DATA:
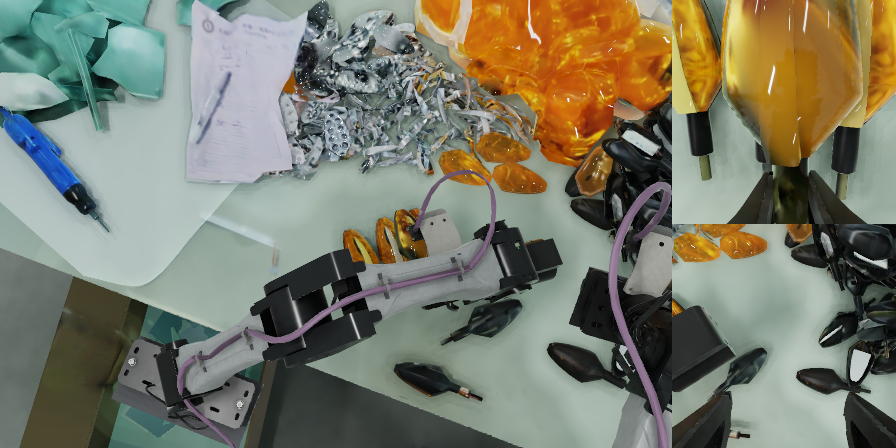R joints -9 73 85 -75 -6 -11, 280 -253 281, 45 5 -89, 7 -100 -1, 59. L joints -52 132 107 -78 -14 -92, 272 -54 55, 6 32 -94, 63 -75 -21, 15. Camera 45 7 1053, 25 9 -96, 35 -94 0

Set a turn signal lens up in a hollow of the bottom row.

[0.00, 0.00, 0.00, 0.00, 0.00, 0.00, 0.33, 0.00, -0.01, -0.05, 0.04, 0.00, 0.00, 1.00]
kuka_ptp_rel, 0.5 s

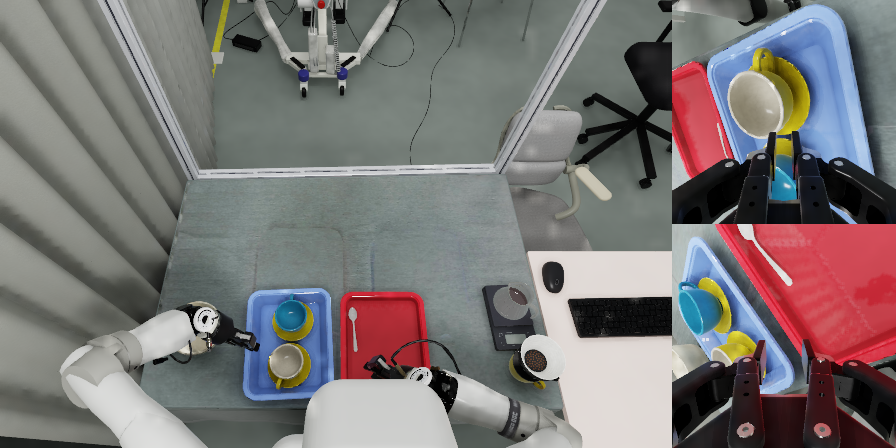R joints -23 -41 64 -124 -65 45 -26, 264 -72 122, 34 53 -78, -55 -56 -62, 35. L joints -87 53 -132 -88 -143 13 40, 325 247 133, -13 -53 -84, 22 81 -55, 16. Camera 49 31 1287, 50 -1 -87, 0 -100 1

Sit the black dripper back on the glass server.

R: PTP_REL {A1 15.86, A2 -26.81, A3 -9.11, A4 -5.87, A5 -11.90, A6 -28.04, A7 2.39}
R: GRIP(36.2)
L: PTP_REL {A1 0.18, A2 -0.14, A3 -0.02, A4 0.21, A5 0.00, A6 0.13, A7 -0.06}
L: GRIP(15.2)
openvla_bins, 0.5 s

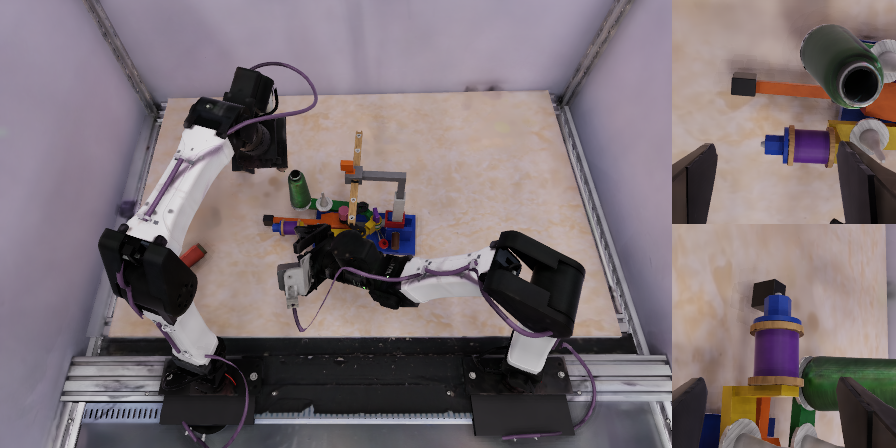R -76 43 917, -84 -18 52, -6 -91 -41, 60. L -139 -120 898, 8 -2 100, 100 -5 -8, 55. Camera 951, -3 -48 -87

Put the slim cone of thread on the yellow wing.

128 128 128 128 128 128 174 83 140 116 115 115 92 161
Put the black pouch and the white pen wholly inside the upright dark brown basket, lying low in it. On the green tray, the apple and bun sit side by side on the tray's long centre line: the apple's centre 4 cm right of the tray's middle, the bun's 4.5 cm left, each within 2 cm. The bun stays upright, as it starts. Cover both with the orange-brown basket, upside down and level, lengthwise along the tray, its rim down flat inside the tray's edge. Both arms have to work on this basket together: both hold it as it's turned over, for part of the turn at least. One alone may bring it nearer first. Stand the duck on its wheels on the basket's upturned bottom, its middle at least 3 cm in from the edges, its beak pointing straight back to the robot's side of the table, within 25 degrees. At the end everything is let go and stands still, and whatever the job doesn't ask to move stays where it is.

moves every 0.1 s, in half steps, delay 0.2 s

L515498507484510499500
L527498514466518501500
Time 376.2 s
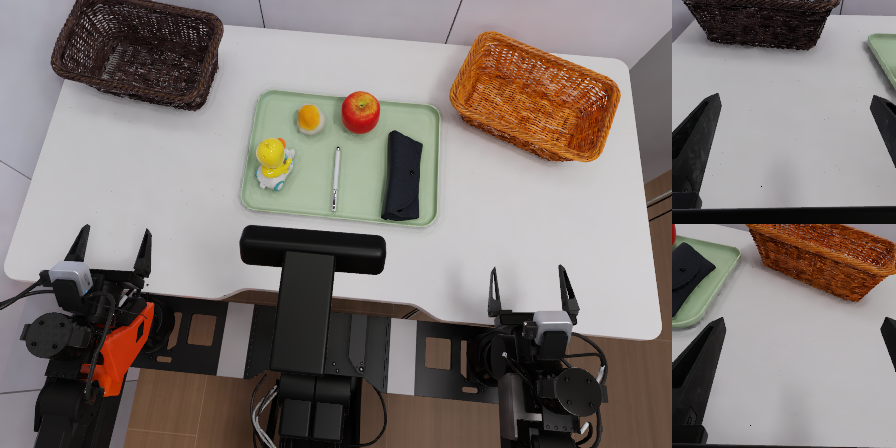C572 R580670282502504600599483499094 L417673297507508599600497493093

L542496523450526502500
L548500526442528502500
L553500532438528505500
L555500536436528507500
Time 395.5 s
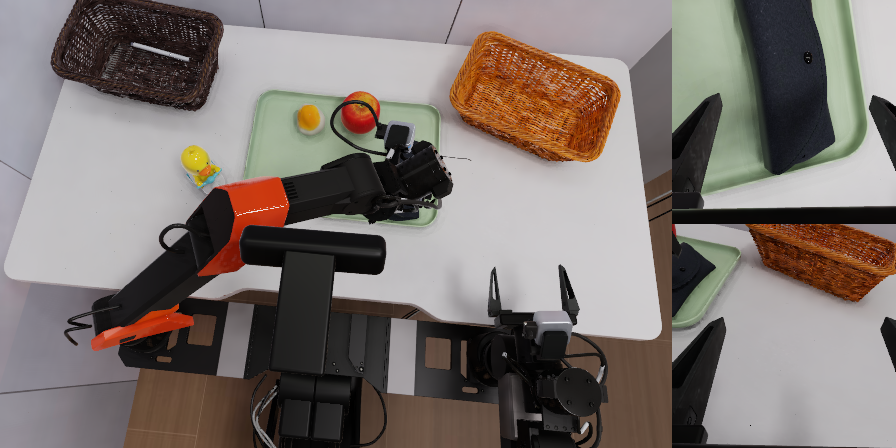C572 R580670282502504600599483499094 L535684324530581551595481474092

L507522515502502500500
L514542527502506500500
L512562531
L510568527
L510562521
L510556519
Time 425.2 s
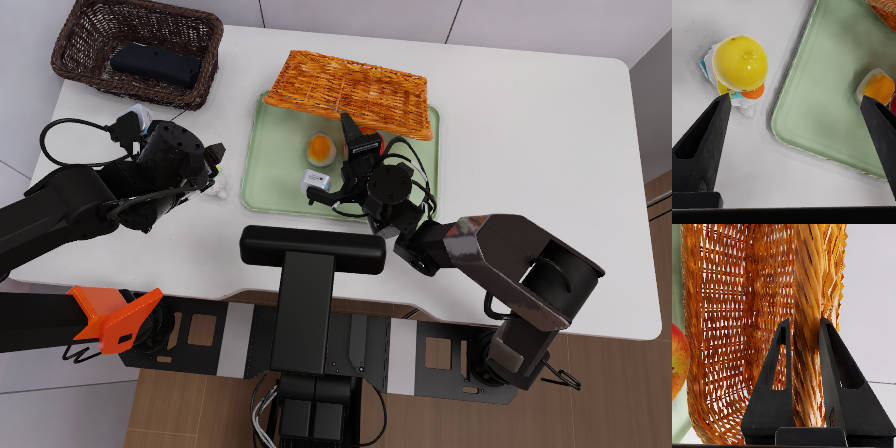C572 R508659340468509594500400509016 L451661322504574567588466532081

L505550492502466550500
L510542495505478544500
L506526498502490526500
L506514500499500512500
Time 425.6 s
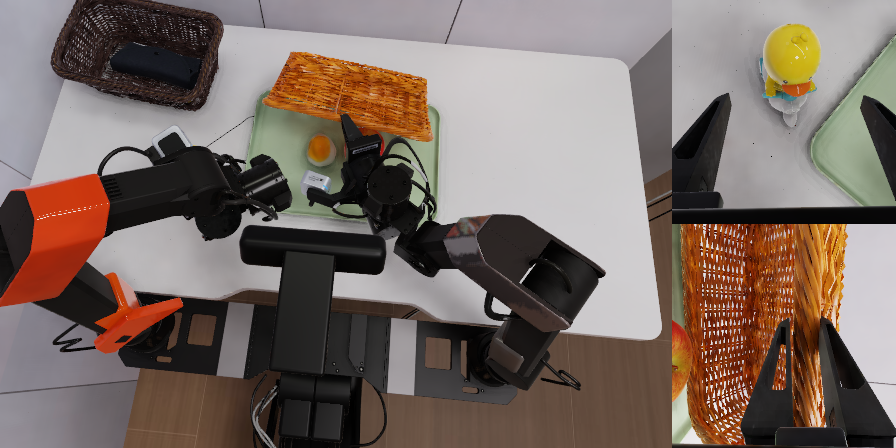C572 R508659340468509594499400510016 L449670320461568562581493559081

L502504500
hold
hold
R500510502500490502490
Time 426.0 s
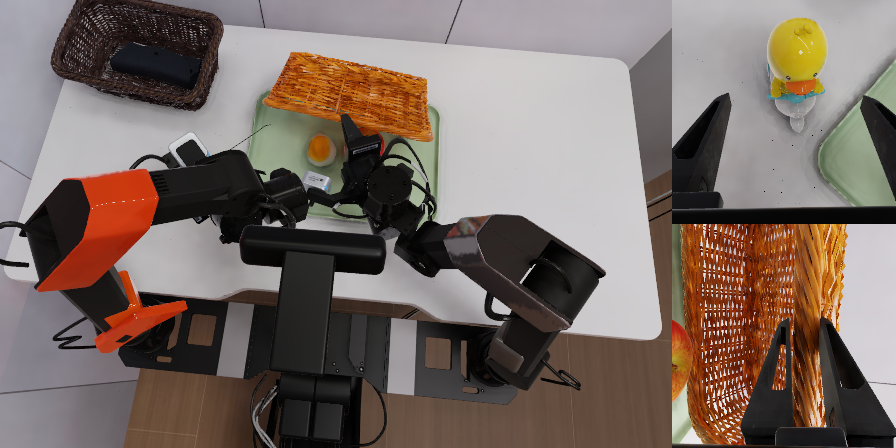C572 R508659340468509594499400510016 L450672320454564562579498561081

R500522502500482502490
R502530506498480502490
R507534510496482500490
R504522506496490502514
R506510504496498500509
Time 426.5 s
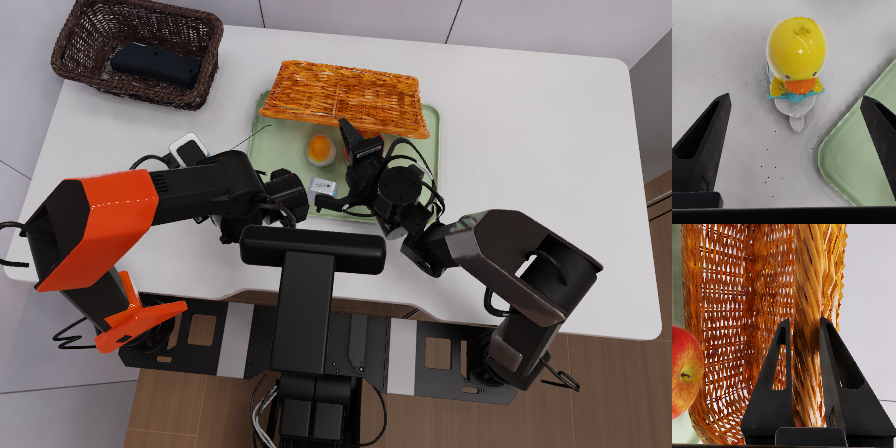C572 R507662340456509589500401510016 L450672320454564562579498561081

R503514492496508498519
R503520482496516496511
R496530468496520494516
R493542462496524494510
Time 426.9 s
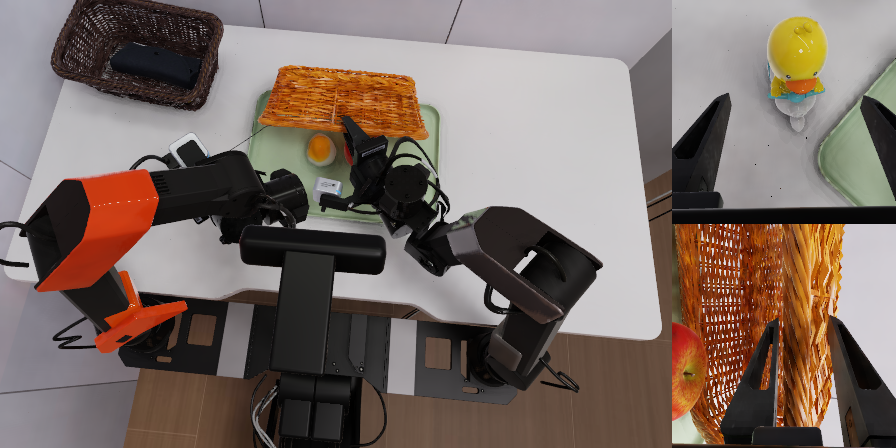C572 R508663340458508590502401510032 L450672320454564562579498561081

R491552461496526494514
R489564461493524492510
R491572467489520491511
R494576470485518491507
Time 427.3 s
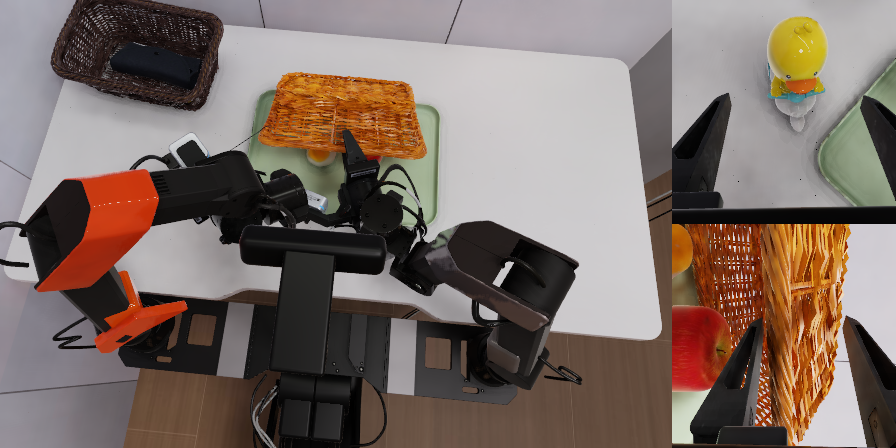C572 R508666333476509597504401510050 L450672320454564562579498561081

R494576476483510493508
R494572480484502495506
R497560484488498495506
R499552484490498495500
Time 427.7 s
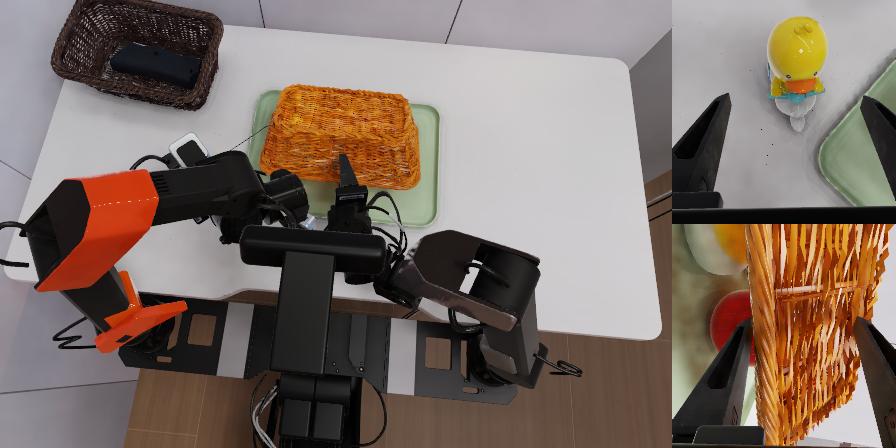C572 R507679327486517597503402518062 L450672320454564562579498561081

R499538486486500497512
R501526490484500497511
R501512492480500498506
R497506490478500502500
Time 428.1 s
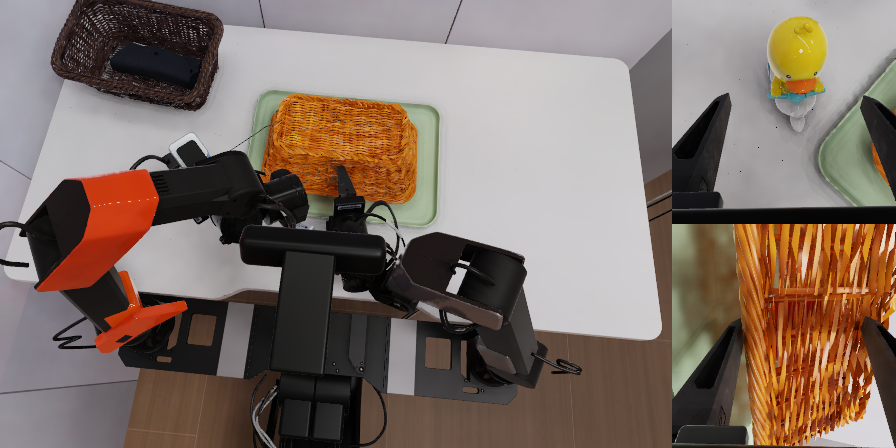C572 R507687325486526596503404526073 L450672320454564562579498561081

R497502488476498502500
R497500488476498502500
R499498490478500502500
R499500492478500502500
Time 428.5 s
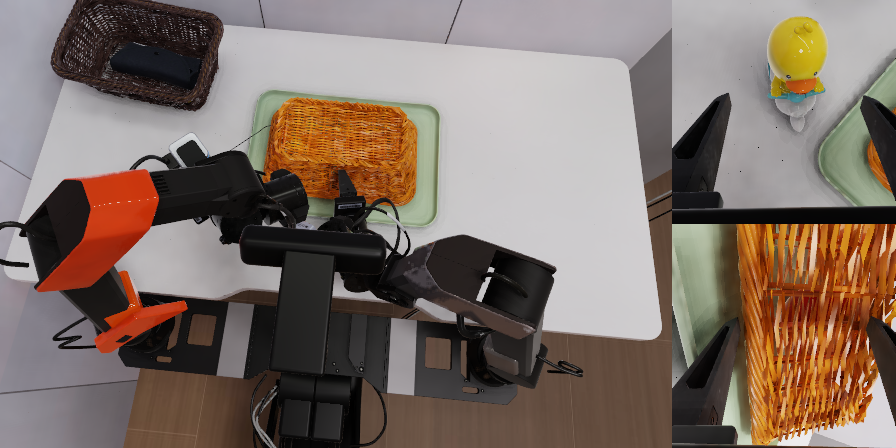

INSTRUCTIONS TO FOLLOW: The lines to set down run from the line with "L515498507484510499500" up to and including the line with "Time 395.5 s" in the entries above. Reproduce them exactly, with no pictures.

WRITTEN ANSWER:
L515498507484510499500
L527498514466518501500
Time 376.2 s
C572 R580670282502504600599483499094 L417673297507508599600497493093

L542496523450526502500
L548500526442528502500
L553500532438528505500
L555500536436528507500
Time 395.5 s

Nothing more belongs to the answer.